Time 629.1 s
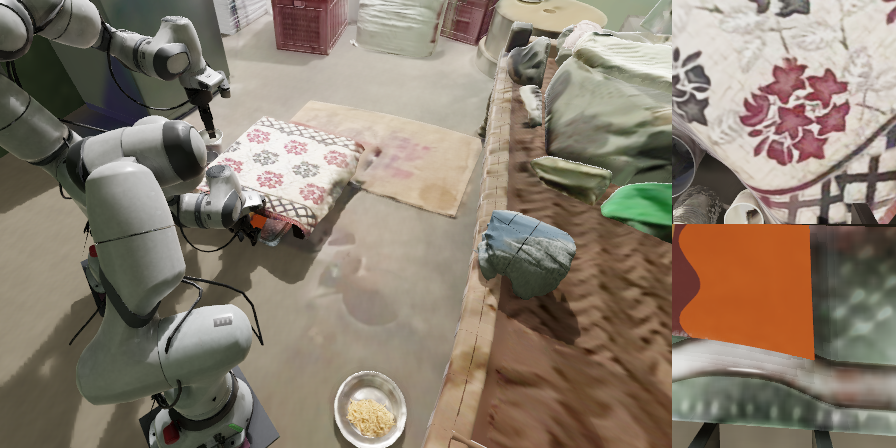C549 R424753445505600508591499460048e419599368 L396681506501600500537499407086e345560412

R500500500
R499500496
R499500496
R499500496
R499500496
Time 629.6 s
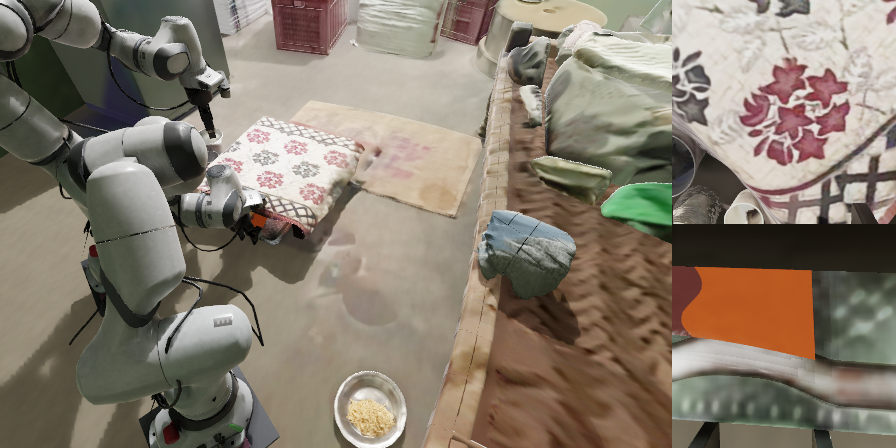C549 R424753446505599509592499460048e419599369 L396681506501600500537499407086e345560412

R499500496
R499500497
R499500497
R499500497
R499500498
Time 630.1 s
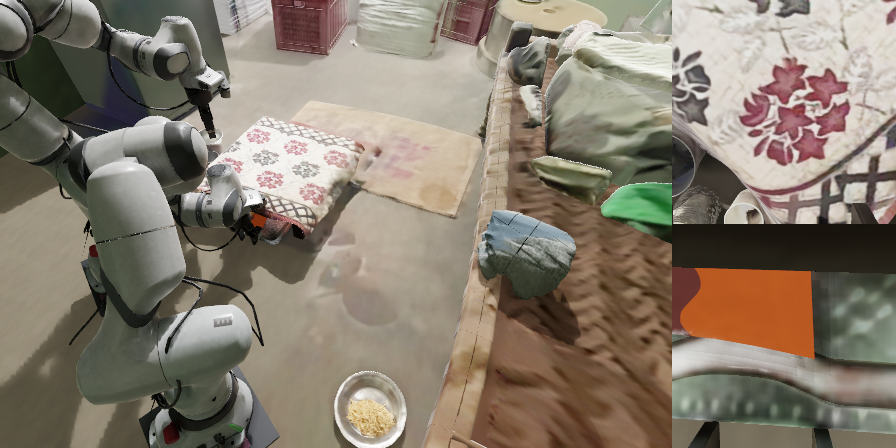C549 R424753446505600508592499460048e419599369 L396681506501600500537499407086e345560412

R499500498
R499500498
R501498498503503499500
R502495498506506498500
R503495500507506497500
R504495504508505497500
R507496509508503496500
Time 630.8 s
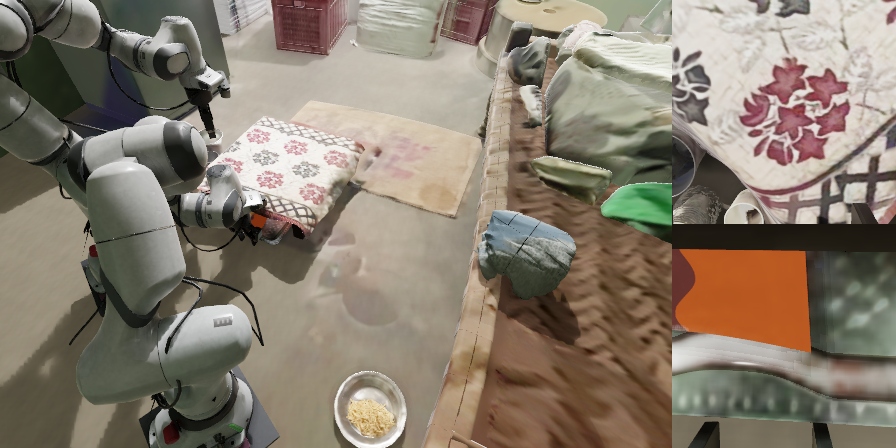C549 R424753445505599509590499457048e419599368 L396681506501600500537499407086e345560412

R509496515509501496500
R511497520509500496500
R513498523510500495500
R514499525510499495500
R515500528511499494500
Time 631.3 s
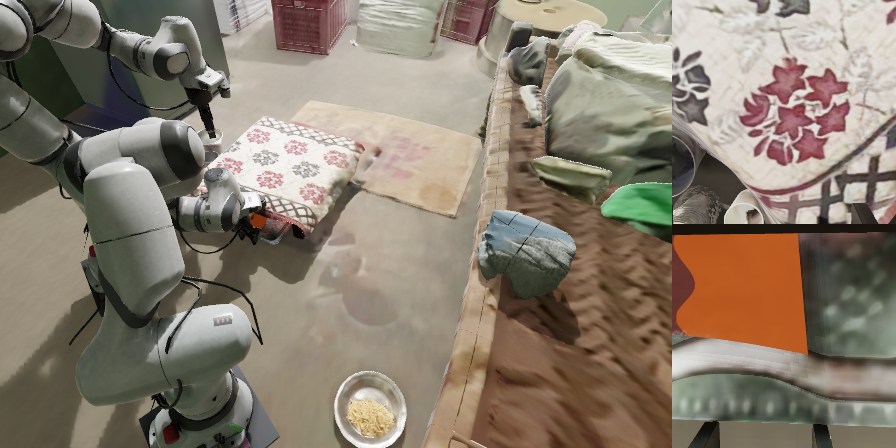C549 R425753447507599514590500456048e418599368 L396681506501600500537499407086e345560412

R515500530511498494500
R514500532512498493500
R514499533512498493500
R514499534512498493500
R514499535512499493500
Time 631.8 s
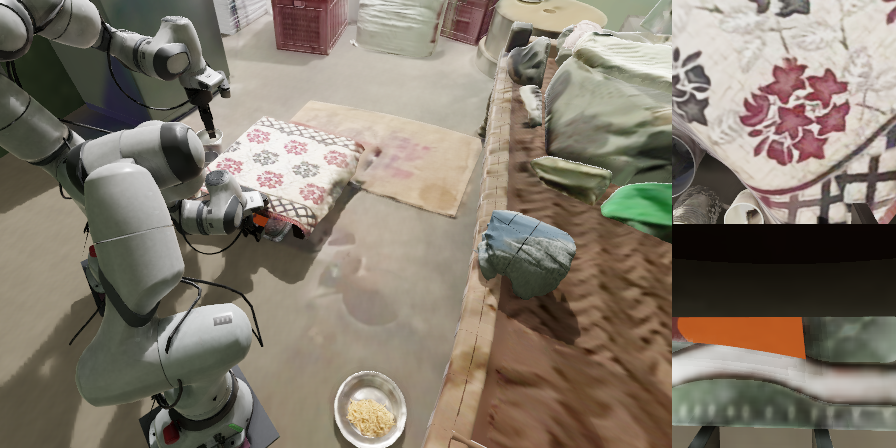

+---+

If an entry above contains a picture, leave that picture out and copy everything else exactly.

Time 629.1 s
C549 R424753445505600508591499460048e419599368 L396681506501600500537499407086e345560412

R500500500
R499500496
R499500496
R499500496
R499500496
Time 629.6 s
C549 R424753446505599509592499460048e419599369 L396681506501600500537499407086e345560412

R499500496
R499500497
R499500497
R499500497
R499500498
Time 630.1 s
C549 R424753446505600508592499460048e419599369 L396681506501600500537499407086e345560412

R499500498
R499500498
R501498498503503499500
R502495498506506498500
R503495500507506497500
R504495504508505497500
R507496509508503496500
Time 630.8 s
C549 R424753445505599509590499457048e419599368 L396681506501600500537499407086e345560412

R509496515509501496500
R511497520509500496500
R513498523510500495500
R514499525510499495500
R515500528511499494500
Time 631.3 s
C549 R425753447507599514590500456048e418599368 L396681506501600500537499407086e345560412

R515500530511498494500
R514500532512498493500
R514499533512498493500
R514499534512498493500
R514499535512499493500
Time 631.8 s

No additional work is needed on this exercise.